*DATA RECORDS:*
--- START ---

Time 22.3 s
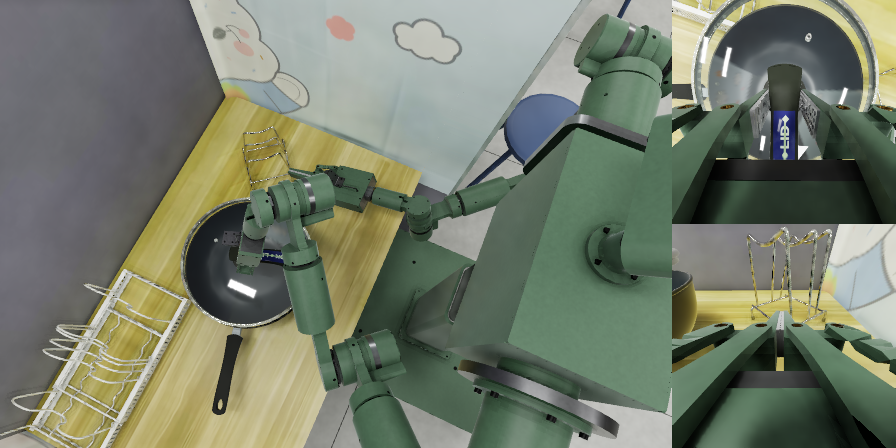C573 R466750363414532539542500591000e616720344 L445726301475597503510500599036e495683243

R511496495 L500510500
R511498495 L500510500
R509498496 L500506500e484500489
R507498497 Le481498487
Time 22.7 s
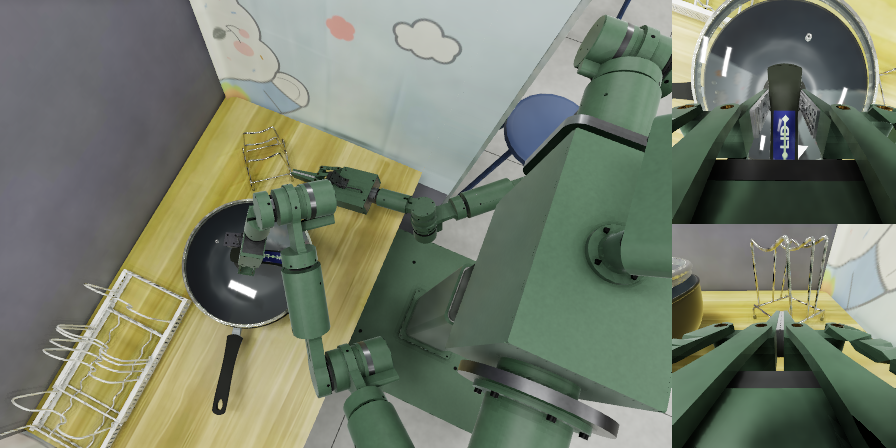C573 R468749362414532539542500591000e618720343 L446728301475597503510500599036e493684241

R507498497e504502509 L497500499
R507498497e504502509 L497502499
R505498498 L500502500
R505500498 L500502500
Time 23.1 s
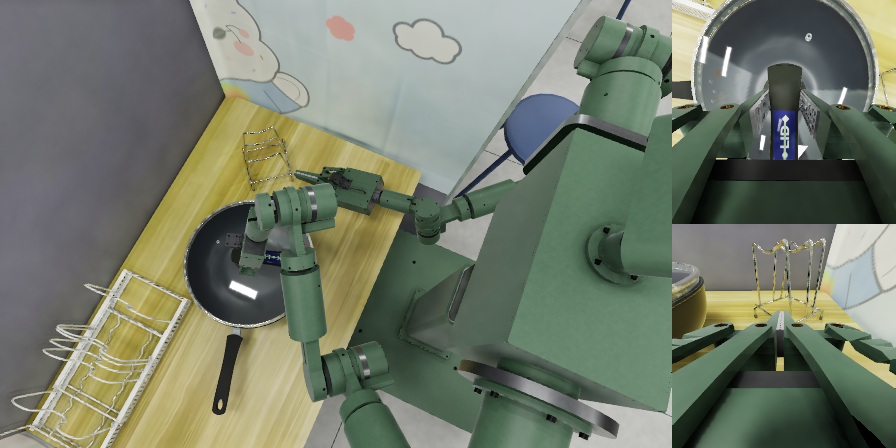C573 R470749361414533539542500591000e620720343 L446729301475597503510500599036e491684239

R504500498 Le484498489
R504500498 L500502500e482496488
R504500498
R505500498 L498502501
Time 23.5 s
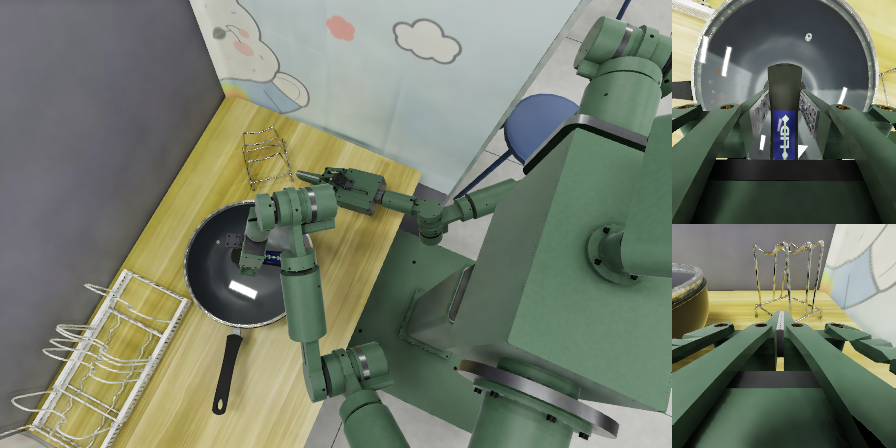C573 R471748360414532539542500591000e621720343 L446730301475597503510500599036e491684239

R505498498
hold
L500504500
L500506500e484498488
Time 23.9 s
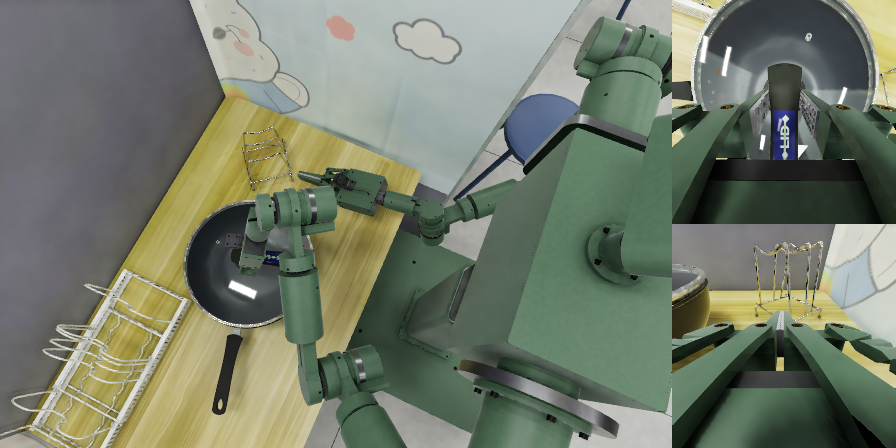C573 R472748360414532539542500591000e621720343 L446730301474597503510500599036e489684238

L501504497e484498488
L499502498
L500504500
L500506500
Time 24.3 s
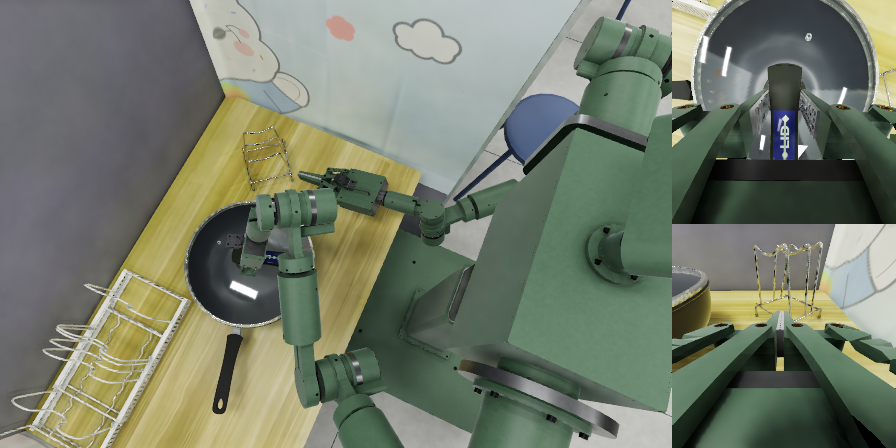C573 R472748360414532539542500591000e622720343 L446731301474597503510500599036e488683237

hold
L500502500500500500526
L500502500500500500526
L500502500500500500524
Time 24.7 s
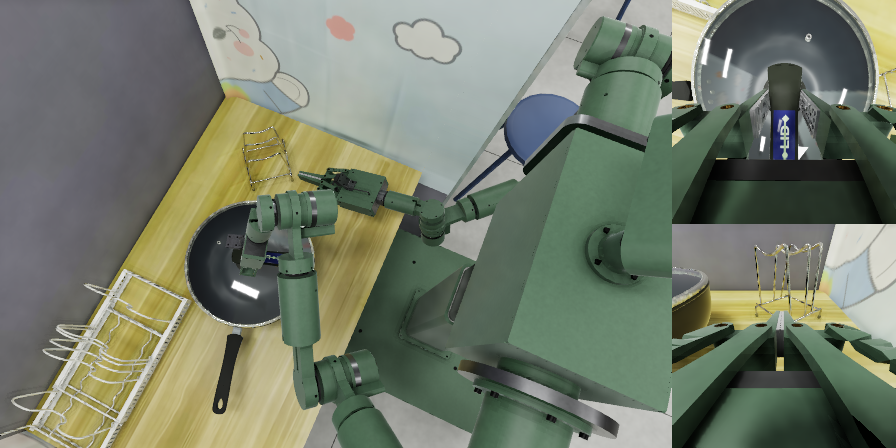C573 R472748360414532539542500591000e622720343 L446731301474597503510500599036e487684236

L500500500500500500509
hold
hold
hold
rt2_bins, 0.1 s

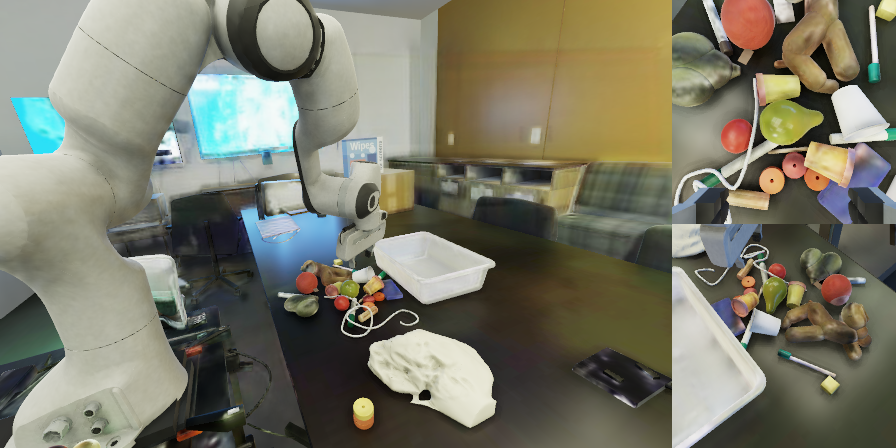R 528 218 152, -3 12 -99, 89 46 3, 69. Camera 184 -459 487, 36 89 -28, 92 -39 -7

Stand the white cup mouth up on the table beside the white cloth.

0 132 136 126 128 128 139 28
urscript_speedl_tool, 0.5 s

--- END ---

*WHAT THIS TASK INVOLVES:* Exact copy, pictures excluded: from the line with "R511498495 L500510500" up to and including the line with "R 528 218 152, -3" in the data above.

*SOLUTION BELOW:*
R511498495 L500510500
R509498496 L500506500e484500489
R507498497 Le481498487
Time 22.7 s
C573 R468749362414532539542500591000e618720343 L446728301475597503510500599036e493684241

R507498497e504502509 L497500499
R507498497e504502509 L497502499
R505498498 L500502500
R505500498 L500502500
Time 23.1 s
C573 R470749361414533539542500591000e620720343 L446729301475597503510500599036e491684239

R504500498 Le484498489
R504500498 L500502500e482496488
R504500498
R505500498 L498502501
Time 23.5 s
C573 R471748360414532539542500591000e621720343 L446730301475597503510500599036e491684239

R505498498
hold
L500504500
L500506500e484498488
Time 23.9 s
C573 R472748360414532539542500591000e621720343 L446730301474597503510500599036e489684238

L501504497e484498488
L499502498
L500504500
L500506500
Time 24.3 s
C573 R472748360414532539542500591000e622720343 L446731301474597503510500599036e488683237

hold
L500502500500500500526
L500502500500500500526
L500502500500500500524
Time 24.7 s
C573 R472748360414532539542500591000e622720343 L446731301474597503510500599036e487684236

L500500500500500500509
hold
hold
hold
rt2_bins, 0.1 s

R 528 218 152, -3 12 -99, 89 46 3, 69. Camera 184 -459 487, 36 89 -28, 92 -39 -7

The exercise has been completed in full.